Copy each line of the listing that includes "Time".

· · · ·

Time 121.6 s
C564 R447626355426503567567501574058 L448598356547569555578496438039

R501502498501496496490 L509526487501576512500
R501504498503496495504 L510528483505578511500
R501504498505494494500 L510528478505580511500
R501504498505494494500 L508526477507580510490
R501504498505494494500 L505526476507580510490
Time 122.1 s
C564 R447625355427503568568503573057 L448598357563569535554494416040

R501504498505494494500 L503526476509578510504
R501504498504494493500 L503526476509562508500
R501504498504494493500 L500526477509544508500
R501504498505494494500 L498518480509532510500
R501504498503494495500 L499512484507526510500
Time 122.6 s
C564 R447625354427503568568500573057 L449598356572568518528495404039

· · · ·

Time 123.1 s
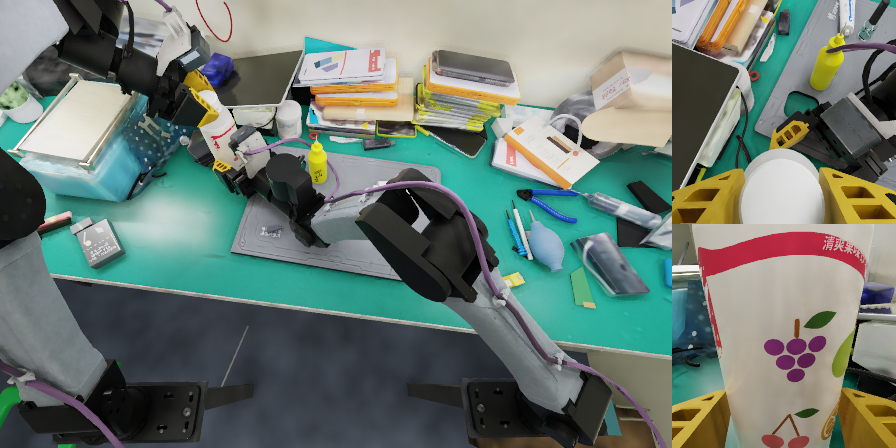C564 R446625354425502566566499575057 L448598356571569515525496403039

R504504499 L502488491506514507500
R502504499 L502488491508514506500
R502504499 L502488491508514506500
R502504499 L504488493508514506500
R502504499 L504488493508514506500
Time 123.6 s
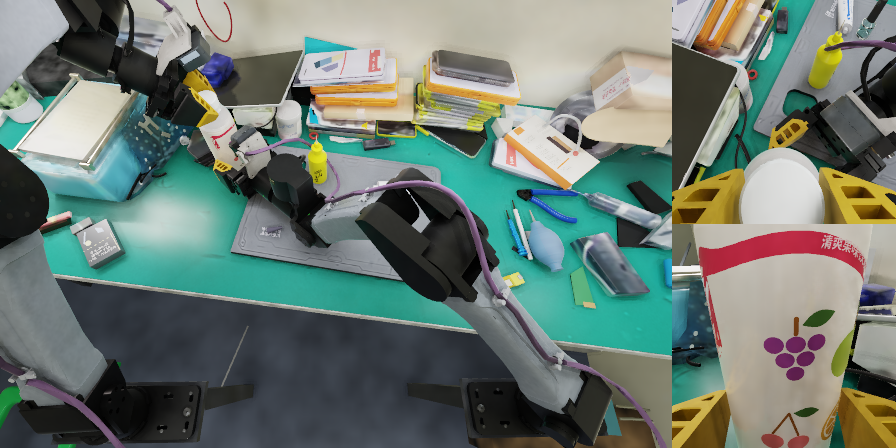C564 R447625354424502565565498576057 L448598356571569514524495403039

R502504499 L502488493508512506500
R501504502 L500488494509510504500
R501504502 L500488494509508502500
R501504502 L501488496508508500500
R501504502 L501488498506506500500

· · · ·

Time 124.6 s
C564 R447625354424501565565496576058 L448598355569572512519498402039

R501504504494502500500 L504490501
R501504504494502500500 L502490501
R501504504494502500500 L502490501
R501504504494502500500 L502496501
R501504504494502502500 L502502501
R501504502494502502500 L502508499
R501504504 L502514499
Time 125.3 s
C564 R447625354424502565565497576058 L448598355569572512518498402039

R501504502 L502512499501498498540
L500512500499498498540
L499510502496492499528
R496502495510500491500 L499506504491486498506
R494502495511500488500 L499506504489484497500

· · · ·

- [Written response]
Time 121.6 s
Time 122.1 s
Time 122.6 s
Time 123.1 s
Time 123.6 s
Time 124.6 s
Time 125.3 s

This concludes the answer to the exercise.